Created 03-01-2017 06:09 PM
Hi All, I am using a QueryDatabase Table processor to get data from a sql server database.My requirement is to get the data from the sql server source and put this data in HDFS. The table in sqlserver is a small table which has 240 rows so I was expecting it would generate not more than 240 flow files. But when I run this processor I see that It keeps on producing a lot more than 240 flowfiles. How do I make sure it only grabs the 240 rows and not continuously get the data over and over again. I used a merge content to merge the flowfiles, used a convertAvroToJSON processor and used PutHDFS processor. When I checked the file in HDFS it seems like it is repeating data.
Created 03-01-2017 06:24 PM
QueryDatabaseTable is usually used for "incremental" fetching, meaning it will only grab "new" rows. This is based on the "Maximum Value Columns" property, which is usually set to an ID or timestamp field in the database. That is what allows the processor to only grab "new" rows, as it will keep track of the maximum value it has seen so far for the column, and the next time it runs, it will fetch only those rows whose value is greater than the last max it saw.
If you are not setting a Maximum-Value Column, then QueryDatabaseTable acts much like ExecuteSQL, in the sense that it will keep repeating the same query and thus give duplicate rows. So for your use case I recommend setting a Maximum Value Column for that processor. If there is no such field in the table, then you're really looking at more of a "run-once" scenario, which is not currently supported.
Created 03-01-2017 06:24 PM
QueryDatabaseTable is usually used for "incremental" fetching, meaning it will only grab "new" rows. This is based on the "Maximum Value Columns" property, which is usually set to an ID or timestamp field in the database. That is what allows the processor to only grab "new" rows, as it will keep track of the maximum value it has seen so far for the column, and the next time it runs, it will fetch only those rows whose value is greater than the last max it saw.

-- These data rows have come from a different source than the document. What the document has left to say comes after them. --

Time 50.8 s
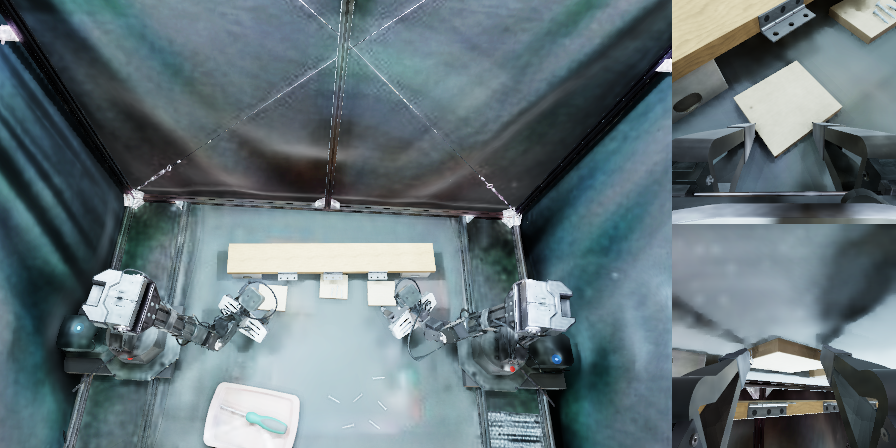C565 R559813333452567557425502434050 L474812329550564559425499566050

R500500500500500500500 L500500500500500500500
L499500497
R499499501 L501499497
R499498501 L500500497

If you are not setting a Maximum-Value Column, then QueryDatabaseTable acts much like ExecuteSQL, in the sense that it will keep repeating the same query and thus give duplicate rows. So for your use case I recommend setting a Maximum Value Column for that processor. If there is no such field in the table, then you're really looking at more of a "run-once" scenario, which is not currently supported.
Created 03-01-2017 06:25 PM
Created 03-01-2017 10:19 PM
@Matt Thank you it was very helpful.